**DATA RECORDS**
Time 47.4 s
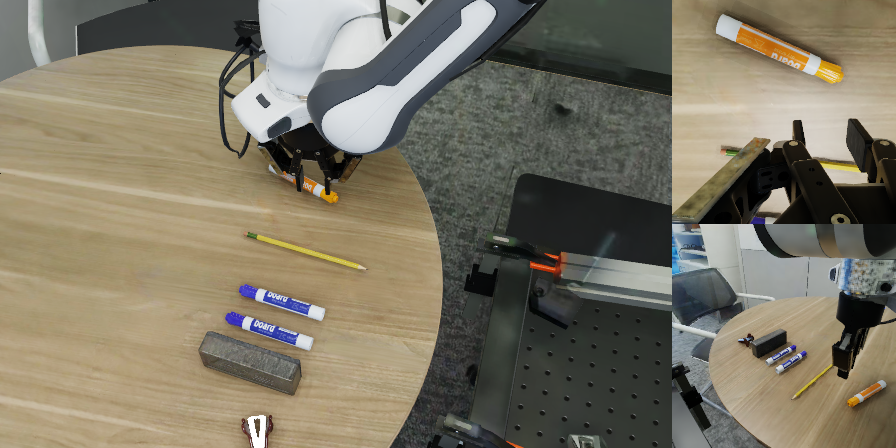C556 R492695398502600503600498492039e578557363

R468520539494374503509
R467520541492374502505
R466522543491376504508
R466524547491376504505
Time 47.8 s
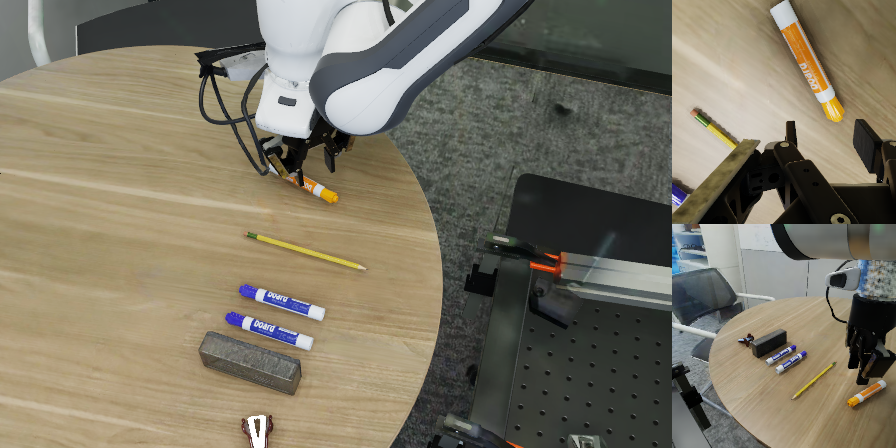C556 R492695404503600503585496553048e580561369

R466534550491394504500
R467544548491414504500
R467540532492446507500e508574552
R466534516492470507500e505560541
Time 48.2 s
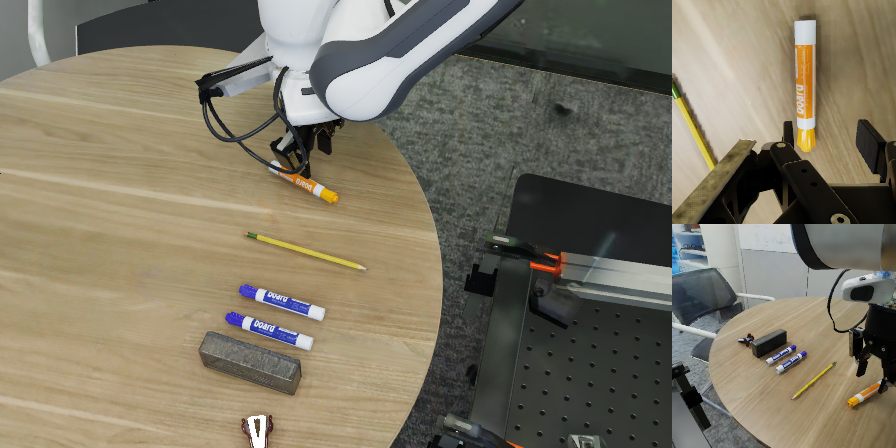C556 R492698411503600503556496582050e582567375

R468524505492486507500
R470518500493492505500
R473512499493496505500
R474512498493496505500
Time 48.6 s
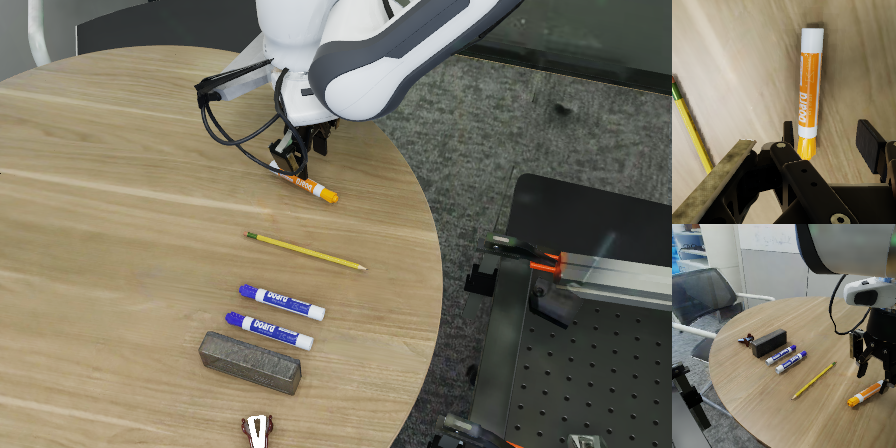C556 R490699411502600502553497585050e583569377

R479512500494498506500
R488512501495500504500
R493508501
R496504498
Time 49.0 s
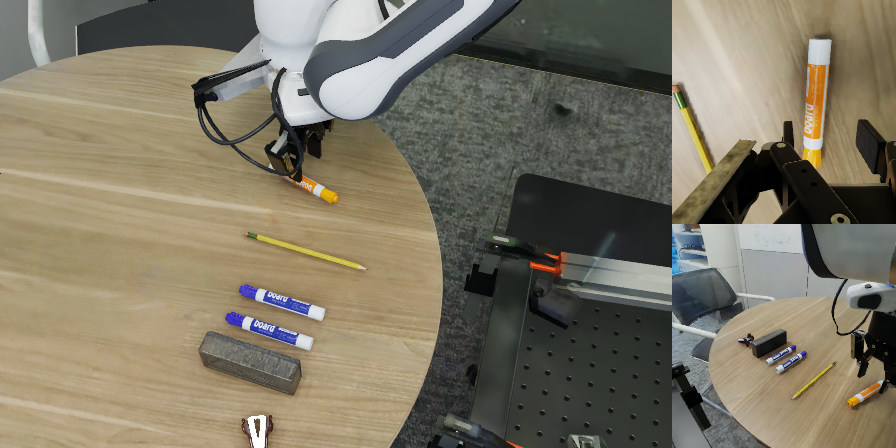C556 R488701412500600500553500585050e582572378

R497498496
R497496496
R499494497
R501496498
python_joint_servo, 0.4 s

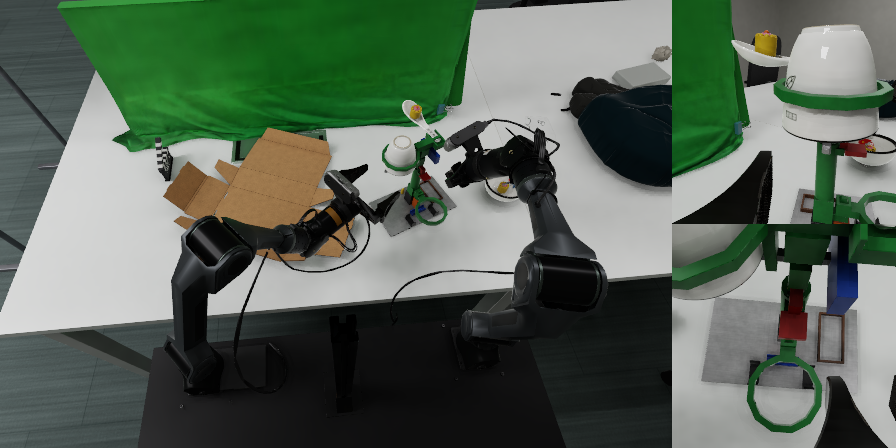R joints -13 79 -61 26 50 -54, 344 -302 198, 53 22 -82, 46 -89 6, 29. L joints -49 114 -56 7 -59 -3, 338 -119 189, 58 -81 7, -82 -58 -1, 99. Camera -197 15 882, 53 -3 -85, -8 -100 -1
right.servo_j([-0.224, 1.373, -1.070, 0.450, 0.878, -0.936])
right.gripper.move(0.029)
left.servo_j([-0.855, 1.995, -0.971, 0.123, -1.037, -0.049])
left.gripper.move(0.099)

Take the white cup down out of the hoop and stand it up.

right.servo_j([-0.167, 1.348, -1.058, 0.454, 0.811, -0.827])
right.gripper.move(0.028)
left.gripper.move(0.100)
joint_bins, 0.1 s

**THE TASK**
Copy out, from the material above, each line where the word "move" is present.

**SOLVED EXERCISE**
right.gripper.move(0.029)
left.gripper.move(0.099)
right.gripper.move(0.028)
left.gripper.move(0.100)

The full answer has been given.